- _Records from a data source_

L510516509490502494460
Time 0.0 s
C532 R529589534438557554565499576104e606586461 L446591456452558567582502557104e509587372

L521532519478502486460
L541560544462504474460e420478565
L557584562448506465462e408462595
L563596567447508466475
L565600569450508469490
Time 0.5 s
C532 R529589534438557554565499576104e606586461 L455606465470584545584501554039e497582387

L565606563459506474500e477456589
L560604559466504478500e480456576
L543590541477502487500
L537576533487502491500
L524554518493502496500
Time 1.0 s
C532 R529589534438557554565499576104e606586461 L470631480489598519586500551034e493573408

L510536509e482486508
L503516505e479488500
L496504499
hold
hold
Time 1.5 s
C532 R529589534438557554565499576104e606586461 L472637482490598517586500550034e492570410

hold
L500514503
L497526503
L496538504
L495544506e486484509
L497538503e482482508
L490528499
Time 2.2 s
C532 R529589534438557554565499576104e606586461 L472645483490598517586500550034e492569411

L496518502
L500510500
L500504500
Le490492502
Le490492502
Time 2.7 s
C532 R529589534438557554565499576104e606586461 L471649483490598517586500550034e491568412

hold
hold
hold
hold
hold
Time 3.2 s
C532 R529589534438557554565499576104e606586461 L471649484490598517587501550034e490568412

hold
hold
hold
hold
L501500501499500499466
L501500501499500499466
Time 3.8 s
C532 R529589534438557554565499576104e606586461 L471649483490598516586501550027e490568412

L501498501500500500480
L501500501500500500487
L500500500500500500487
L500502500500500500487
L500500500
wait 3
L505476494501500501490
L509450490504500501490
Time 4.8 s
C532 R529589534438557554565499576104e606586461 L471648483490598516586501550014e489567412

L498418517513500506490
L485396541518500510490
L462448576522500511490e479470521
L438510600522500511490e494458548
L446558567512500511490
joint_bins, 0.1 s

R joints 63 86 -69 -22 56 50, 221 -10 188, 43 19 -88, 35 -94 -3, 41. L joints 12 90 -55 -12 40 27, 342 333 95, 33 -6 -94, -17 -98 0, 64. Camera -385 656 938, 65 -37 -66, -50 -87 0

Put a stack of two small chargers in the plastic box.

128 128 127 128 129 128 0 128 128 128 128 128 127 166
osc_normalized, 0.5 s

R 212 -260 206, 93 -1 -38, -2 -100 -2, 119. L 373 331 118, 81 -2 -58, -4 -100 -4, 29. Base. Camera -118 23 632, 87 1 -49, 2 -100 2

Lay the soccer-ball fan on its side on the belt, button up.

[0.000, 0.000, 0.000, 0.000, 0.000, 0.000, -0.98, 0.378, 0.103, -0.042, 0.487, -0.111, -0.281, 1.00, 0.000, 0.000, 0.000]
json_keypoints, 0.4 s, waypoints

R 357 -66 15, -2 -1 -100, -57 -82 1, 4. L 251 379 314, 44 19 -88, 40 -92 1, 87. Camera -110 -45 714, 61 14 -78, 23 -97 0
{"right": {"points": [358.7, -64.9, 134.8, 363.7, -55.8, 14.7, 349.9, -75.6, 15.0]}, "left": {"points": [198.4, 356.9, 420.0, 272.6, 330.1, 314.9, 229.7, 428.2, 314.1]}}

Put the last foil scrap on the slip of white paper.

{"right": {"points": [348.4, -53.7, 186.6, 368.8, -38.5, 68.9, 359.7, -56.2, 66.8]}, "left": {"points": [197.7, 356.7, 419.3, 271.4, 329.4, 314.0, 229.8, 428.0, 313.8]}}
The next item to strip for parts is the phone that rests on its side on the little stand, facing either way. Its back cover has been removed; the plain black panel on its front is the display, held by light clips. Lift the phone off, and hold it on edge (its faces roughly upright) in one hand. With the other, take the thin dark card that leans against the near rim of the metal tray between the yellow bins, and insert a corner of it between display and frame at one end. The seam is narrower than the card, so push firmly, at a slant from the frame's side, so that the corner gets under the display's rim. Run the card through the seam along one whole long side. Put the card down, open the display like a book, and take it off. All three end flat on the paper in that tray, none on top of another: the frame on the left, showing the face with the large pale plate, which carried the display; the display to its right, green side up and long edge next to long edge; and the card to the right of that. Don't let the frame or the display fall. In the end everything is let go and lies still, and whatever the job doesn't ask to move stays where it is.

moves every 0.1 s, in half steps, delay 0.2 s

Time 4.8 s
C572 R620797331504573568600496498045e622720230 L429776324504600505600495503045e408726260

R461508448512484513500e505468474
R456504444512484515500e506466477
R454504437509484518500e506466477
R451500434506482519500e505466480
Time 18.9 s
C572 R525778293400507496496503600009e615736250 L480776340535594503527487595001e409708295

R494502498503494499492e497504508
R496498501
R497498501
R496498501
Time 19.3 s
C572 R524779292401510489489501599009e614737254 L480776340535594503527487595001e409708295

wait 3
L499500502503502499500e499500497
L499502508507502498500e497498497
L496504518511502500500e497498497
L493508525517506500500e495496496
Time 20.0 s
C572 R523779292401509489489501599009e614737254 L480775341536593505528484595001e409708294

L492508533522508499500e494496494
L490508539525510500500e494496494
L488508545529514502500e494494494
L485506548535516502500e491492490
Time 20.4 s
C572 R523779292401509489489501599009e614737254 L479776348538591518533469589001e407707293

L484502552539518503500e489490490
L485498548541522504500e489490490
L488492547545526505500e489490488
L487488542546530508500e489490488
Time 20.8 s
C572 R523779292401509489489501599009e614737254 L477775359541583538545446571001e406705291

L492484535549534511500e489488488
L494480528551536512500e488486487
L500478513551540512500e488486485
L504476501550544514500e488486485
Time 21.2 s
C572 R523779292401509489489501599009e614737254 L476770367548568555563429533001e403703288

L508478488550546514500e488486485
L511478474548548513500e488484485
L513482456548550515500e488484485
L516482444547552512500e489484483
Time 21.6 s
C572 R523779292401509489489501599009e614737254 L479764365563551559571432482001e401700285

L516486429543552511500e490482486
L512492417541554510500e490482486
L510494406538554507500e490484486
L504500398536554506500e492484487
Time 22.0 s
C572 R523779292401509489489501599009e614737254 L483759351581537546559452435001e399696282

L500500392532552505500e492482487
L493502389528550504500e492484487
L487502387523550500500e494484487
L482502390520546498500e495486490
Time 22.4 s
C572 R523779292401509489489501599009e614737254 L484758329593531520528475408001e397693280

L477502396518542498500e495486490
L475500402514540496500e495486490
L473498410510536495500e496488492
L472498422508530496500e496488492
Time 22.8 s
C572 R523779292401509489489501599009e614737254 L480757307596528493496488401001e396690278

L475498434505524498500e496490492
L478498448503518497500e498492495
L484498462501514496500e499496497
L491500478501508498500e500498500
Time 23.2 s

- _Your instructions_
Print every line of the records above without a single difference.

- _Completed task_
L510516509490502494460
Time 0.0 s
C532 R529589534438557554565499576104e606586461 L446591456452558567582502557104e509587372

L521532519478502486460
L541560544462504474460e420478565
L557584562448506465462e408462595
L563596567447508466475
L565600569450508469490
Time 0.5 s
C532 R529589534438557554565499576104e606586461 L455606465470584545584501554039e497582387

L565606563459506474500e477456589
L560604559466504478500e480456576
L543590541477502487500
L537576533487502491500
L524554518493502496500
Time 1.0 s
C532 R529589534438557554565499576104e606586461 L470631480489598519586500551034e493573408

L510536509e482486508
L503516505e479488500
L496504499
hold
hold
Time 1.5 s
C532 R529589534438557554565499576104e606586461 L472637482490598517586500550034e492570410

hold
L500514503
L497526503
L496538504
L495544506e486484509
L497538503e482482508
L490528499
Time 2.2 s
C532 R529589534438557554565499576104e606586461 L472645483490598517586500550034e492569411

L496518502
L500510500
L500504500
Le490492502
Le490492502
Time 2.7 s
C532 R529589534438557554565499576104e606586461 L471649483490598517586500550034e491568412

hold
hold
hold
hold
hold
Time 3.2 s
C532 R529589534438557554565499576104e606586461 L471649484490598517587501550034e490568412

hold
hold
hold
hold
L501500501499500499466
L501500501499500499466
Time 3.8 s
C532 R529589534438557554565499576104e606586461 L471649483490598516586501550027e490568412

L501498501500500500480
L501500501500500500487
L500500500500500500487
L500502500500500500487
L500500500
wait 3
L505476494501500501490
L509450490504500501490
Time 4.8 s
C532 R529589534438557554565499576104e606586461 L471648483490598516586501550014e489567412

L498418517513500506490
L485396541518500510490
L462448576522500511490e479470521
L438510600522500511490e494458548
L446558567512500511490
joint_bins, 0.1 s

R joints 63 86 -69 -22 56 50, 221 -10 188, 43 19 -88, 35 -94 -3, 41. L joints 12 90 -55 -12 40 27, 342 333 95, 33 -6 -94, -17 -98 0, 64. Camera -385 656 938, 65 -37 -66, -50 -87 0

Put a stack of two small chargers in the plastic box.

128 128 127 128 129 128 0 128 128 128 128 128 127 166
osc_normalized, 0.5 s

R 212 -260 206, 93 -1 -38, -2 -100 -2, 119. L 373 331 118, 81 -2 -58, -4 -100 -4, 29. Base. Camera -118 23 632, 87 1 -49, 2 -100 2

Lay the soccer-ball fan on its side on the belt, button up.

[0.000, 0.000, 0.000, 0.000, 0.000, 0.000, -0.98, 0.378, 0.103, -0.042, 0.487, -0.111, -0.281, 1.00, 0.000, 0.000, 0.000]
json_keypoints, 0.4 s, waypoints

R 357 -66 15, -2 -1 -100, -57 -82 1, 4. L 251 379 314, 44 19 -88, 40 -92 1, 87. Camera -110 -45 714, 61 14 -78, 23 -97 0
{"right": {"points": [358.7, -64.9, 134.8, 363.7, -55.8, 14.7, 349.9, -75.6, 15.0]}, "left": {"points": [198.4, 356.9, 420.0, 272.6, 330.1, 314.9, 229.7, 428.2, 314.1]}}

Put the last foil scrap on the slip of white paper.

{"right": {"points": [348.4, -53.7, 186.6, 368.8, -38.5, 68.9, 359.7, -56.2, 66.8]}, "left": {"points": [197.7, 356.7, 419.3, 271.4, 329.4, 314.0, 229.8, 428.0, 313.8]}}
The next item to strip for parts is the phone that rests on its side on the little stand, facing either way. Its back cover has been removed; the plain black panel on its front is the display, held by light clips. Lift the phone off, and hold it on edge (its faces roughly upright) in one hand. With the other, take the thin dark card that leans against the near rim of the metal tray between the yellow bins, and insert a corner of it between display and frame at one end. The seam is narrower than the card, so push firmly, at a slant from the frame's side, so that the corner gets under the display's rim. Run the card through the seam along one whole long side. Put the card down, open the display like a book, and take it off. All three end flat on the paper in that tray, none on top of another: the frame on the left, showing the face with the large pale plate, which carried the display; the display to its right, green side up and long edge next to long edge; and the card to the right of that. Don't let the frame or the display fall. In the end everything is let go and lies still, and whatever the job doesn't ask to move stays where it is.

moves every 0.1 s, in half steps, delay 0.2 s

Time 4.8 s
C572 R620797331504573568600496498045e622720230 L429776324504600505600495503045e408726260

R461508448512484513500e505468474
R456504444512484515500e506466477
R454504437509484518500e506466477
R451500434506482519500e505466480
Time 18.9 s
C572 R525778293400507496496503600009e615736250 L480776340535594503527487595001e409708295

R494502498503494499492e497504508
R496498501
R497498501
R496498501
Time 19.3 s
C572 R524779292401510489489501599009e614737254 L480776340535594503527487595001e409708295

wait 3
L499500502503502499500e499500497
L499502508507502498500e497498497
L496504518511502500500e497498497
L493508525517506500500e495496496
Time 20.0 s
C572 R523779292401509489489501599009e614737254 L480775341536593505528484595001e409708294

L492508533522508499500e494496494
L490508539525510500500e494496494
L488508545529514502500e494494494
L485506548535516502500e491492490
Time 20.4 s
C572 R523779292401509489489501599009e614737254 L479776348538591518533469589001e407707293

L484502552539518503500e489490490
L485498548541522504500e489490490
L488492547545526505500e489490488
L487488542546530508500e489490488
Time 20.8 s
C572 R523779292401509489489501599009e614737254 L477775359541583538545446571001e406705291

L492484535549534511500e489488488
L494480528551536512500e488486487
L500478513551540512500e488486485
L504476501550544514500e488486485
Time 21.2 s
C572 R523779292401509489489501599009e614737254 L476770367548568555563429533001e403703288

L508478488550546514500e488486485
L511478474548548513500e488484485
L513482456548550515500e488484485
L516482444547552512500e489484483
Time 21.6 s
C572 R523779292401509489489501599009e614737254 L479764365563551559571432482001e401700285

L516486429543552511500e490482486
L512492417541554510500e490482486
L510494406538554507500e490484486
L504500398536554506500e492484487
Time 22.0 s
C572 R523779292401509489489501599009e614737254 L483759351581537546559452435001e399696282

L500500392532552505500e492482487
L493502389528550504500e492484487
L487502387523550500500e494484487
L482502390520546498500e495486490
Time 22.4 s
C572 R523779292401509489489501599009e614737254 L484758329593531520528475408001e397693280

L477502396518542498500e495486490
L475500402514540496500e495486490
L473498410510536495500e496488492
L472498422508530496500e496488492
Time 22.8 s
C572 R523779292401509489489501599009e614737254 L480757307596528493496488401001e396690278

L475498434505524498500e496490492
L478498448503518497500e498492495
L484498462501514496500e499496497
L491500478501508498500e500498500
Time 23.2 s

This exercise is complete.